Another tip: If you don’t choose define any condition settings in your target, and you’re building a help system, all files will be included, even if they aren’t on the TOC. Users will be able to find them in search.
Managing Condition Sets
In a nutshell, condition sets became as controlled as our CSS. Which makes sense to me.
- Do not rename the department condition set file or add any conditions to it.
- A new condition set file should only be added to support different versioning information
- Any new condition set file needs to be approved in advance by the Tech Comm Mgr or Team Lead.
- In most cases, Not For Users conditions should only be used to add information to the base files. That is, use conditions to add information on an upcoming release while maintaining the integrity of the baseline files.
- A new condition set file should follow the set naming convention. Within the condition set file, conditions should be added with the appropriate naming convention.
Version Conditions vs. Archiving
We determined that we don’t expect to use the version conditions much unless multiple development lines of a product are being maintained. We will archive a copy of our projects at each product release. We’ll use these archived copies to produce any deliverables we’ll need pertaining to that release. The working project will continue to be built upon those base files without conditioning for versions.
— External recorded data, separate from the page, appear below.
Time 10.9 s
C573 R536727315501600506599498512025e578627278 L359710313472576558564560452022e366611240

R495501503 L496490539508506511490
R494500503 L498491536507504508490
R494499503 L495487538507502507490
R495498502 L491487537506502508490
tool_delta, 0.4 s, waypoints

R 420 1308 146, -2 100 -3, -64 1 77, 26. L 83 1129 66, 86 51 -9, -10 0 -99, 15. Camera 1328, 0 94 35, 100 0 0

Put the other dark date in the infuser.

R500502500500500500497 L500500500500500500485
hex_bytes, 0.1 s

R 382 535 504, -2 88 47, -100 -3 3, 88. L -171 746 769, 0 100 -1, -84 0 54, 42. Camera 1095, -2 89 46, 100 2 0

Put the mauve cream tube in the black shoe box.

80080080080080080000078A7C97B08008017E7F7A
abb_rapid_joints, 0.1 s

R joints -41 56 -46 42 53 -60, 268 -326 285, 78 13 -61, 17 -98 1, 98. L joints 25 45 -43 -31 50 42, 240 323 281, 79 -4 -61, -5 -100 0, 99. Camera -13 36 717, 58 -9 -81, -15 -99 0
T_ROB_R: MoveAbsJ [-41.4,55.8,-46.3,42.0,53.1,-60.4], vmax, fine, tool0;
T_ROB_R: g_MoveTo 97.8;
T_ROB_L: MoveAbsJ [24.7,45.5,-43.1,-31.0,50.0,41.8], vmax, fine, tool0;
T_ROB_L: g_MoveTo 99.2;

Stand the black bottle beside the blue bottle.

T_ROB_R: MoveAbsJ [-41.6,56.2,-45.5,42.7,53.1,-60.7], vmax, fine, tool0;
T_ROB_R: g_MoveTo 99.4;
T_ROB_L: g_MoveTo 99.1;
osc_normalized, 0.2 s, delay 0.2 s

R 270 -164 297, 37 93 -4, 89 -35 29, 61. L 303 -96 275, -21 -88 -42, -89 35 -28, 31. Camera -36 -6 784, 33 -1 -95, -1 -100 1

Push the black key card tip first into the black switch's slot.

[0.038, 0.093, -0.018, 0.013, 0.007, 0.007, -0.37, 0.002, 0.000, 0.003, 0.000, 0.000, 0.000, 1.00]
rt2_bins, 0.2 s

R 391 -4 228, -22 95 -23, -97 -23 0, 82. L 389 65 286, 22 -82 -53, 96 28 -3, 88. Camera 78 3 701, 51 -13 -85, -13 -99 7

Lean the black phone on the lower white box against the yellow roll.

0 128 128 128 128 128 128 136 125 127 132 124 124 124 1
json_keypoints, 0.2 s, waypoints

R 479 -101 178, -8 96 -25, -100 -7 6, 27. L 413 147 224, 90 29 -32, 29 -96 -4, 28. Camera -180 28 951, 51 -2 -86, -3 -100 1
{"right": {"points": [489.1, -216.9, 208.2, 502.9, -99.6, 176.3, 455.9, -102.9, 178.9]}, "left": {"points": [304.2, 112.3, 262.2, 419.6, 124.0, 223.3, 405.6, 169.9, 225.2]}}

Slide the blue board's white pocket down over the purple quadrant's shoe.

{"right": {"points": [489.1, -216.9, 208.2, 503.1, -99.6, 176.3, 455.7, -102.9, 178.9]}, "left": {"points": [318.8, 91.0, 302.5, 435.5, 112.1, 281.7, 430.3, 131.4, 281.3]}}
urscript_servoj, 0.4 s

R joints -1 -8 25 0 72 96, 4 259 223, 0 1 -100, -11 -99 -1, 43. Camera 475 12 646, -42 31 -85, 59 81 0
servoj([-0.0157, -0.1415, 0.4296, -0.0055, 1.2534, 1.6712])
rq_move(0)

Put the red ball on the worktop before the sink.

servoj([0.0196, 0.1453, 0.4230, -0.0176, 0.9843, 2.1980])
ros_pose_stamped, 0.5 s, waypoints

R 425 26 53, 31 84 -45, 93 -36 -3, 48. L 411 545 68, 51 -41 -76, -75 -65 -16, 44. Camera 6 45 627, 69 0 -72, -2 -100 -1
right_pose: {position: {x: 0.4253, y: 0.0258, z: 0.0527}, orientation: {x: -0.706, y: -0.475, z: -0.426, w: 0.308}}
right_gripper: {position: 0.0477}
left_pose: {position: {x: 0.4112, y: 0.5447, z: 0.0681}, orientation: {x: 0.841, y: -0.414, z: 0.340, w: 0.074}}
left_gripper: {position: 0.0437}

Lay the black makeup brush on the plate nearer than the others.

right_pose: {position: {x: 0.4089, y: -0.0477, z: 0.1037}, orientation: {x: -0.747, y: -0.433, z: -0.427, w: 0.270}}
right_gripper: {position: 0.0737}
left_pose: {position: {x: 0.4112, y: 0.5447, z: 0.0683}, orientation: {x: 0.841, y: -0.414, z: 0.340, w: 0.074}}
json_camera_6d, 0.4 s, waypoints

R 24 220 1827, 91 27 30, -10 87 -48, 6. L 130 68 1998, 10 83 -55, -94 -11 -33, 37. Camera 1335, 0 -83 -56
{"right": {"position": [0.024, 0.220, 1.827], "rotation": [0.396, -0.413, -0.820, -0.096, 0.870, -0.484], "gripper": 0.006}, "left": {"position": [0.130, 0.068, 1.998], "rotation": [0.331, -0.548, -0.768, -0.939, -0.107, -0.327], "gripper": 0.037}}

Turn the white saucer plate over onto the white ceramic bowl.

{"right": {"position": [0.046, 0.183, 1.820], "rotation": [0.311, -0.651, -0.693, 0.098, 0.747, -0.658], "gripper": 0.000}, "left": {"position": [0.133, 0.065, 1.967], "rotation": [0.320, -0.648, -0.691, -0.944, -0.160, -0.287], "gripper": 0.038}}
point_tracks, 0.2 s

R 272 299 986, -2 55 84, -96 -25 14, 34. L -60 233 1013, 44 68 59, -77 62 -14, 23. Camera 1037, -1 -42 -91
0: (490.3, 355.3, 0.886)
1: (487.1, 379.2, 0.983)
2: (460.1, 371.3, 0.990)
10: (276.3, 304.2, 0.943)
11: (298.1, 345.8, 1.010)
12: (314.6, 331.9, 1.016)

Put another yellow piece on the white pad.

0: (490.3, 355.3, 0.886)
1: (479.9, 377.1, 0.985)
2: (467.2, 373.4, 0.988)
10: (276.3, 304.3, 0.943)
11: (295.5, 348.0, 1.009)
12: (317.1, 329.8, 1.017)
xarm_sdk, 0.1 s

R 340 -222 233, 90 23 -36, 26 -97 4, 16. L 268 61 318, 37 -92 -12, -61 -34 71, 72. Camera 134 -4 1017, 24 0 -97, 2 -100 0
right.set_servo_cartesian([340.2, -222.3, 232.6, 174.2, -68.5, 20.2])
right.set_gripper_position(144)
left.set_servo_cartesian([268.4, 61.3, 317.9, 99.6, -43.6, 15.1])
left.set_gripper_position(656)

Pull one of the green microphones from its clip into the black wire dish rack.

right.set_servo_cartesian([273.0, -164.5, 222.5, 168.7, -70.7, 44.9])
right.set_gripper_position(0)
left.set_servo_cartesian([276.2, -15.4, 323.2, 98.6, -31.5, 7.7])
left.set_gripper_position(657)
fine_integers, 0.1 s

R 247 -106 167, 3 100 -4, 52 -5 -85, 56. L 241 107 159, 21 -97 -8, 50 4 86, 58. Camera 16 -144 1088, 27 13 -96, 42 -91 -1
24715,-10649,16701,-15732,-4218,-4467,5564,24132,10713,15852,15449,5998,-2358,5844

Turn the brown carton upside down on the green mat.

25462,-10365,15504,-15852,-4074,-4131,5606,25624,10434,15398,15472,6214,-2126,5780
Tell Me Again Why I Like Conditions
Even though it took years off my life figuring out the conditions for The Project, I enjoyed it. I liked the challenge of knowing that when we found the right combination of conditions and linked projects, we would be sharing files where previously we had duplicated work. The moral is: conditions can do a lot, but they can’t do everything. And they’ll probably do something that you weren’t expecting, so leave plenty of time to QC.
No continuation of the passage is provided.